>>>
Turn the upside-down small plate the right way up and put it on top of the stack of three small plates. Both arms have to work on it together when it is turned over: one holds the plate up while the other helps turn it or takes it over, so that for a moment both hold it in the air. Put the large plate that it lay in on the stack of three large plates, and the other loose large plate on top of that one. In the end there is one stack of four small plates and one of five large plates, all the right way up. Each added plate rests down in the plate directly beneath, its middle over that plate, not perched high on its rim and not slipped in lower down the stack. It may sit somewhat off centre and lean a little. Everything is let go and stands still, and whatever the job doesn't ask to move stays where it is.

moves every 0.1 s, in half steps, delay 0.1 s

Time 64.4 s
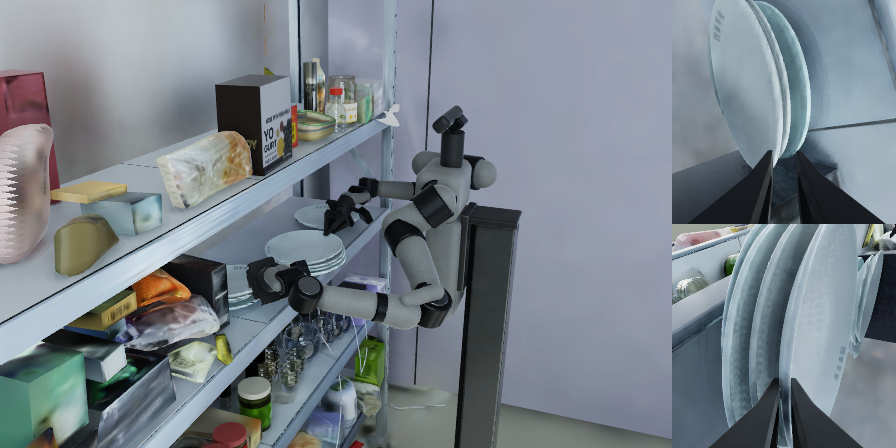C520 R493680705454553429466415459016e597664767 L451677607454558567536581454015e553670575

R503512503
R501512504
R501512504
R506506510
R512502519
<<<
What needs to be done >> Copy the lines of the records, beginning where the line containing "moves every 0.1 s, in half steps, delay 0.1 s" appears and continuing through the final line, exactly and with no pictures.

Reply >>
moves every 0.1 s, in half steps, delay 0.1 s

Time 64.4 s
C520 R493680705454553429466415459016e597664767 L451677607454558567536581454015e553670575

R503512503
R501512504
R501512504
R506506510
R512502519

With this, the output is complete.